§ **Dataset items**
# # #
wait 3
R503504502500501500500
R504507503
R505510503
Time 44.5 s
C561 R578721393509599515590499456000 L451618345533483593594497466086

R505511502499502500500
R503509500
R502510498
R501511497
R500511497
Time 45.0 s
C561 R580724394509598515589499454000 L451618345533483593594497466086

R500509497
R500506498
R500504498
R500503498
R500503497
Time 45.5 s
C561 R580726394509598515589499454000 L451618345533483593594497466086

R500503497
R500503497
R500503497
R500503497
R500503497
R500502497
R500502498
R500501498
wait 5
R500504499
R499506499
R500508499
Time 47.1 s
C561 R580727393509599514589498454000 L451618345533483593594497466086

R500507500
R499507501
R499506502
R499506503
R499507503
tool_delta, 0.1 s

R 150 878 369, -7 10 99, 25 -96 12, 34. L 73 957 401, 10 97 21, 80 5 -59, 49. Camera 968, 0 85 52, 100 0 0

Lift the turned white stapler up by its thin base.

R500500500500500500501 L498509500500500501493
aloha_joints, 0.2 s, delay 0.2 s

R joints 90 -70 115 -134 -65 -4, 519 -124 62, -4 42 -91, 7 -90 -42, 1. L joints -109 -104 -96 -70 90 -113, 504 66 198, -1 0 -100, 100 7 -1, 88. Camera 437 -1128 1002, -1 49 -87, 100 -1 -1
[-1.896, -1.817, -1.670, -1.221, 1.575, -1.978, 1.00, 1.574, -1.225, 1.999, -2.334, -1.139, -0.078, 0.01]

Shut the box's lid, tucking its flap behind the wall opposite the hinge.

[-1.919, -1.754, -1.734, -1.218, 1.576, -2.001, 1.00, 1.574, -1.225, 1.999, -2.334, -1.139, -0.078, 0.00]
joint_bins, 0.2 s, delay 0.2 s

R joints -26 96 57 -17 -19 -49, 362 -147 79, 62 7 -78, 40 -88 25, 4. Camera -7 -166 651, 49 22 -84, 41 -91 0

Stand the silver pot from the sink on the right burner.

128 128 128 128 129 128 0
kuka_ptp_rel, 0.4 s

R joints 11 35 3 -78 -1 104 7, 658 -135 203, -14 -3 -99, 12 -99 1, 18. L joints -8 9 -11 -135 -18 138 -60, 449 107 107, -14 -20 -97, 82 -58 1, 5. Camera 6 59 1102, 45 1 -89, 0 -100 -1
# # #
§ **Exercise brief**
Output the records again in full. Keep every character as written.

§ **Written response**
wait 3
R503504502500501500500
R504507503
R505510503
Time 44.5 s
C561 R578721393509599515590499456000 L451618345533483593594497466086

R505511502499502500500
R503509500
R502510498
R501511497
R500511497
Time 45.0 s
C561 R580724394509598515589499454000 L451618345533483593594497466086

R500509497
R500506498
R500504498
R500503498
R500503497
Time 45.5 s
C561 R580726394509598515589499454000 L451618345533483593594497466086

R500503497
R500503497
R500503497
R500503497
R500503497
R500502497
R500502498
R500501498
wait 5
R500504499
R499506499
R500508499
Time 47.1 s
C561 R580727393509599514589498454000 L451618345533483593594497466086

R500507500
R499507501
R499506502
R499506503
R499507503
tool_delta, 0.1 s

R 150 878 369, -7 10 99, 25 -96 12, 34. L 73 957 401, 10 97 21, 80 5 -59, 49. Camera 968, 0 85 52, 100 0 0

Lift the turned white stapler up by its thin base.

R500500500500500500501 L498509500500500501493
aloha_joints, 0.2 s, delay 0.2 s

R joints 90 -70 115 -134 -65 -4, 519 -124 62, -4 42 -91, 7 -90 -42, 1. L joints -109 -104 -96 -70 90 -113, 504 66 198, -1 0 -100, 100 7 -1, 88. Camera 437 -1128 1002, -1 49 -87, 100 -1 -1
[-1.896, -1.817, -1.670, -1.221, 1.575, -1.978, 1.00, 1.574, -1.225, 1.999, -2.334, -1.139, -0.078, 0.01]

Shut the box's lid, tucking its flap behind the wall opposite the hinge.

[-1.919, -1.754, -1.734, -1.218, 1.576, -2.001, 1.00, 1.574, -1.225, 1.999, -2.334, -1.139, -0.078, 0.00]
joint_bins, 0.2 s, delay 0.2 s

R joints -26 96 57 -17 -19 -49, 362 -147 79, 62 7 -78, 40 -88 25, 4. Camera -7 -166 651, 49 22 -84, 41 -91 0

Stand the silver pot from the sink on the right burner.

128 128 128 128 129 128 0
kuka_ptp_rel, 0.4 s

R joints 11 35 3 -78 -1 104 7, 658 -135 203, -14 -3 -99, 12 -99 1, 18. L joints -8 9 -11 -135 -18 138 -60, 449 107 107, -14 -20 -97, 82 -58 1, 5. Camera 6 59 1102, 45 1 -89, 0 -100 -1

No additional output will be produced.